The only advantage of OCaml to me is the strict evaluation. I don't think lazy evaluation by default ins Haskell is a great idea.

I assume you were just not interested in passing the state around to the functions that needed it, and preferred the fact that the state monad hides that plumbing for you via bind and return. It's worth noting that there exist Ocaml libraries that provide the same operators and even similar do notation syntax that desugars to bind/return operators (via PPX).

Ocaml does tend to be more verbose than Haskell - it's just the nature of the language syntax. E.g., in Ocaml, one says (fun x -> x+1) vs (\x -> x+1). Similarly, ocaml is cursed by the excessive "in"'s that accompany let bindings. "Let .. in let .. in let ...". That can get annoying.

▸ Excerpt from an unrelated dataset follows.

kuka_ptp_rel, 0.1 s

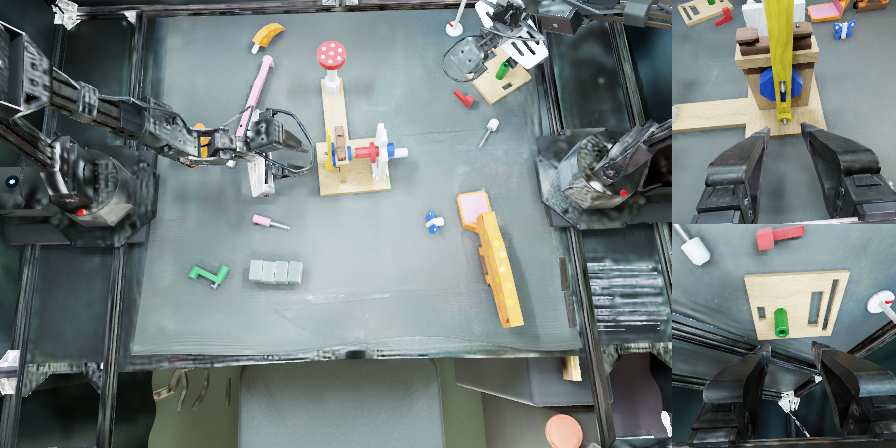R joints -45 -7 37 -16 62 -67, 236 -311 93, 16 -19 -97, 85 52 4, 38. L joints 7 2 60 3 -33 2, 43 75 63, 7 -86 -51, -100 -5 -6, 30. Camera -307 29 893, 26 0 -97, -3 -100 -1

Interestingly, I had the opposite experience with a commercial compiler project. Haskell's syntactic cleverness (monadic syntax, combinator libraries, etc..) eventually got in the way - it became very difficult to understand what a single line of code actually meant since one had to mentally unpack layers of type abstractions. Migrating to ocaml, the verbosity eventually was more tolerable than the opacity of the equivalent Haskell code once the compiler got sufficiently complex.

My experience may vary from yours. I've been doing Haskell/Ocaml in production for many years, so the pain points I've adapted to are likely different than one working on toy compilers or weekend projects. And no, category theory exposure is not and never has been necessary for understanding Haskell or FP unless one is a PL researcher (and even then, only a subset of PL researchers are concerned with those areas). And one can be quite productive and prolific in Haskell without a deep understanding of monads and monad transformers - the blogosphere has given you the wrong impression if you believe otherwise.

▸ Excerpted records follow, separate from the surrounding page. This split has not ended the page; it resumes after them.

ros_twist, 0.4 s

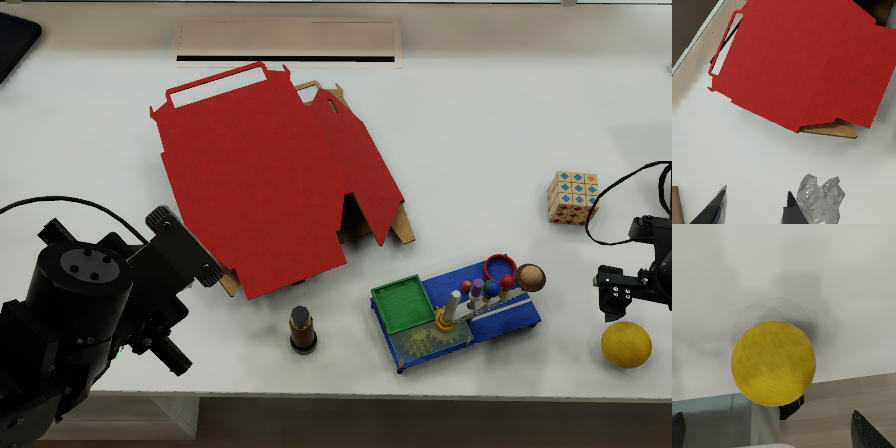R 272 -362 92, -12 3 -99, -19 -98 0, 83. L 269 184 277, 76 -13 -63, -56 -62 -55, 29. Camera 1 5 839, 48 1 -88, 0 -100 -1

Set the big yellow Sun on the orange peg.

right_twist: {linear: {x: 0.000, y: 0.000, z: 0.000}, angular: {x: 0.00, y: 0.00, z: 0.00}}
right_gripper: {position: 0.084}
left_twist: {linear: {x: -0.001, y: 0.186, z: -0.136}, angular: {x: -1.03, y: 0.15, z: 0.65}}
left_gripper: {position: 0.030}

I've done a lot of production Haskell and I've had a similar experience.

In our case, we dealt with it by keeping relatively bare, boring code. We avoided point-free style, crazy combinators like lenses, and complex monad transformer stacks except in the 'plumbing' part of the application that didn't need to change very much.

This paid off in spades as we had a lot of engineers who only ever had to work in the 'porcelain' parts of the application. They got a lot of great work done using abstractions that matched their intuition exactly.

Thanks for the thorough reply and it sounds like you're quite experienced here. Any chance going into more detail with what you do for a living? Do you maintain a compiler for something more mainstream?
I cofounded a company recently that is using code transformation and optimization methods to accelerate data analytics code on special purpose hardware. Our compilation toolchain is all ocaml, and the language that is compiled/transformed/optimized is Python. Prior to this venture, I did similar work - code analysis and transformation, but in that case largely around high performance computing for scientific applications. That tooling was mostly ocaml/Haskell, but not production focused - it was mostly research code.
Just want to note that, while not frequently seen, you can use more powerful abstractions (monad transformers, parser combinators, etc) in OCaml.

As an example consider looking at the Angstrom[1] parser combinator library and my Pure[2] functional base library.

[1] https://github.com/inhabitedtype/angstrom

[2] https://github.com/rizo/pure

> (how many monad tutorials does it seriously take to teach one of the most core pieces of the language) and how much category theory do you need to know to be moderately effective?

I believe the answer to both questions is zero. Unfortunately there is pedagogical cruft in the community that makes it appear this way. main :: IO () is comparable to public static void main(args[]) or whatever nonsense in Java.

> These are pretty much perfect for statically enforcing a nanopass-like system in your compiler and are a great way of designing your AST/data types in your compiler.

Nice, I was just asking about this on the nanopass list the other day, do you happen to have a publicly available example of this anywhere?